Back at the ship he knelt in his cabin and gave his heart to God. After that he returned home and helped with the farming, at the same time giving Bible lectures and holding studies with his neighbors. Later he became a fulltime minister. That young man was George I. Butler, who for many years was the president of the General Conference.
When the Waukon company waved good-bye to their visitors from Illinois, tears were falling. Every one of them had pledged to make God first in all things. Never again would they allow the “cares of this world, and the deceitfulness of riches” to hide his face from them.
John Loughborough returned with the Whites, forsaking his carpentry work with its good wages and not knowing what lay before him. He was willing to go anywhere and do anything for Christ.

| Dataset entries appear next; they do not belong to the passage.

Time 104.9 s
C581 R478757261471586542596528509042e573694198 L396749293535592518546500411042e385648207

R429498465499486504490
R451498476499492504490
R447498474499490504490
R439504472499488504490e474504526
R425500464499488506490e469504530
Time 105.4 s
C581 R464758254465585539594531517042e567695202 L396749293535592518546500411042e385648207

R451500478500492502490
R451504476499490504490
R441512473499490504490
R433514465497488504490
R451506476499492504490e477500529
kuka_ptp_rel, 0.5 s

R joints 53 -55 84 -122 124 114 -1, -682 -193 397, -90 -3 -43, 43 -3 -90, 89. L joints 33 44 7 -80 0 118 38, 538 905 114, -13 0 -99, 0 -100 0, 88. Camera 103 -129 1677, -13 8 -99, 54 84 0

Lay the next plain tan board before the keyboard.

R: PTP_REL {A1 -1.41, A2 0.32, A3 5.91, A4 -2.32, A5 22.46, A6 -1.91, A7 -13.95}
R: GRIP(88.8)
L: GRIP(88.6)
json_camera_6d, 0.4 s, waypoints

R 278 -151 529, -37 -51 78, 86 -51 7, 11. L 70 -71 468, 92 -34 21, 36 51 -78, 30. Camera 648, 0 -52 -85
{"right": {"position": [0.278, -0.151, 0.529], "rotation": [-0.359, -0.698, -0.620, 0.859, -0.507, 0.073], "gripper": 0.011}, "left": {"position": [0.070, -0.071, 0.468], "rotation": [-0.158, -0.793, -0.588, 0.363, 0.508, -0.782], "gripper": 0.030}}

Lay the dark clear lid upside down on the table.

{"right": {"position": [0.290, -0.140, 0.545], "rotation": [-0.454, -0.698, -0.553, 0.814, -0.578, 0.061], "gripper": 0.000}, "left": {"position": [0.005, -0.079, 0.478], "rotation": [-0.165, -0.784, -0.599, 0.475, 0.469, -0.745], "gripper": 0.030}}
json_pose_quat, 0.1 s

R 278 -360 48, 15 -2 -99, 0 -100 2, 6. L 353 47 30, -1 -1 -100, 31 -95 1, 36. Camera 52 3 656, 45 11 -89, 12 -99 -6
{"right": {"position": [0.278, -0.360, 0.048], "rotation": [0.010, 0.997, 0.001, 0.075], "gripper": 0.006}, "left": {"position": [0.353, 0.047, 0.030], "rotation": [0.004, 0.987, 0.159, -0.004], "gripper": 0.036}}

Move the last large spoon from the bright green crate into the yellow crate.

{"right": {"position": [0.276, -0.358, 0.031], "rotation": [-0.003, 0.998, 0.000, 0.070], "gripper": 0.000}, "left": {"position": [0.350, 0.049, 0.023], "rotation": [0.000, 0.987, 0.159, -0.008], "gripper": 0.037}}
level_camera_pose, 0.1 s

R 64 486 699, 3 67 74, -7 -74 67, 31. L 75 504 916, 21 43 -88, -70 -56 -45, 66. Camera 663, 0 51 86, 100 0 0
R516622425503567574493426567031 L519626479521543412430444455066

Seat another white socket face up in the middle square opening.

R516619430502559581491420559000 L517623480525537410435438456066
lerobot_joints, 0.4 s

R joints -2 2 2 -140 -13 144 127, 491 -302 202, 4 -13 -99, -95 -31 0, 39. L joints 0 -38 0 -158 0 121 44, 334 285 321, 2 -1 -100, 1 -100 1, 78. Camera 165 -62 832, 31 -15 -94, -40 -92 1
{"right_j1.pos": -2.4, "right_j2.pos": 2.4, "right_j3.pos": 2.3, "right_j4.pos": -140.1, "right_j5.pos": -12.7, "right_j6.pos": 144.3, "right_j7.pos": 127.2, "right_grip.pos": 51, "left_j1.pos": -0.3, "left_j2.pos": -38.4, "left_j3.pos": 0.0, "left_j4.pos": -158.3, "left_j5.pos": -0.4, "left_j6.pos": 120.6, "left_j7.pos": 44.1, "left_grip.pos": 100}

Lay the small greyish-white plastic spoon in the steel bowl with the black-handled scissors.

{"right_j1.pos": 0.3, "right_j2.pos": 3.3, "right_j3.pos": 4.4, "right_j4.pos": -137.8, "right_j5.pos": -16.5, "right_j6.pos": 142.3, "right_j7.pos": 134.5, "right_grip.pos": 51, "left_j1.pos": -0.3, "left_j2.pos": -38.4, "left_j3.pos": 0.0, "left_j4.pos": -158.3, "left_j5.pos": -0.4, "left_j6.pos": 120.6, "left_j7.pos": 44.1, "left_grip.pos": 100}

Starting with the others on the two-hundred-mile journey through storm and cold, he was thinking not about himself, but Mary, his wife. Bravely she must now face the hardships of pioneer life without his companionship and help. During the remainder of the winter he spent much time visiting scattered believers. In a few months Mary joined him. For a time they traveled and worked with Elder and Mrs. White. During the summers Elder Loughborough would go out with a tent, conducting evangelistic meetings in new places.
John Andrew remained in Waukon until he had regained his health. Then he came back into God’s work. Never again did any difficulties cause either of these men to leave the gospel service.
As the sleigh sped homeward over the snow, Elder White said, “I feel many times repaid for facing the prairie wind and storms.” His companions drew their overcoats closer around them and tucked in their lap robes. Truly, God had blessed them. His love warmed their hearts.